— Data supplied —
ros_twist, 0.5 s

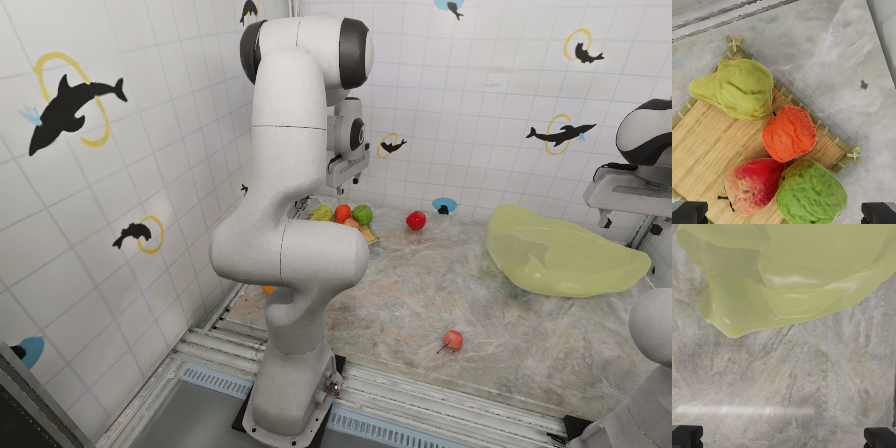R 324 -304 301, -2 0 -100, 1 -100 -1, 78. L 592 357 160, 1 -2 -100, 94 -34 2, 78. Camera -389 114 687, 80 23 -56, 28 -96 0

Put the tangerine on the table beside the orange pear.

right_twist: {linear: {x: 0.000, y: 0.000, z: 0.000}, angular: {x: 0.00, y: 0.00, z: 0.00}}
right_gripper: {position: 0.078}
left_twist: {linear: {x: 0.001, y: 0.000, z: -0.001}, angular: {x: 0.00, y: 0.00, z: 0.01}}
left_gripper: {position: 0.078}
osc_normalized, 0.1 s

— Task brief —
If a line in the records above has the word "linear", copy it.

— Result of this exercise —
right_twist: {linear: {x: 0.000, y: 0.000, z: 0.000}, angular: {x: 0.00, y: 0.00, z: 0.00}}
left_twist: {linear: {x: 0.001, y: 0.000, z: -0.001}, angular: {x: 0.00, y: 0.00, z: 0.01}}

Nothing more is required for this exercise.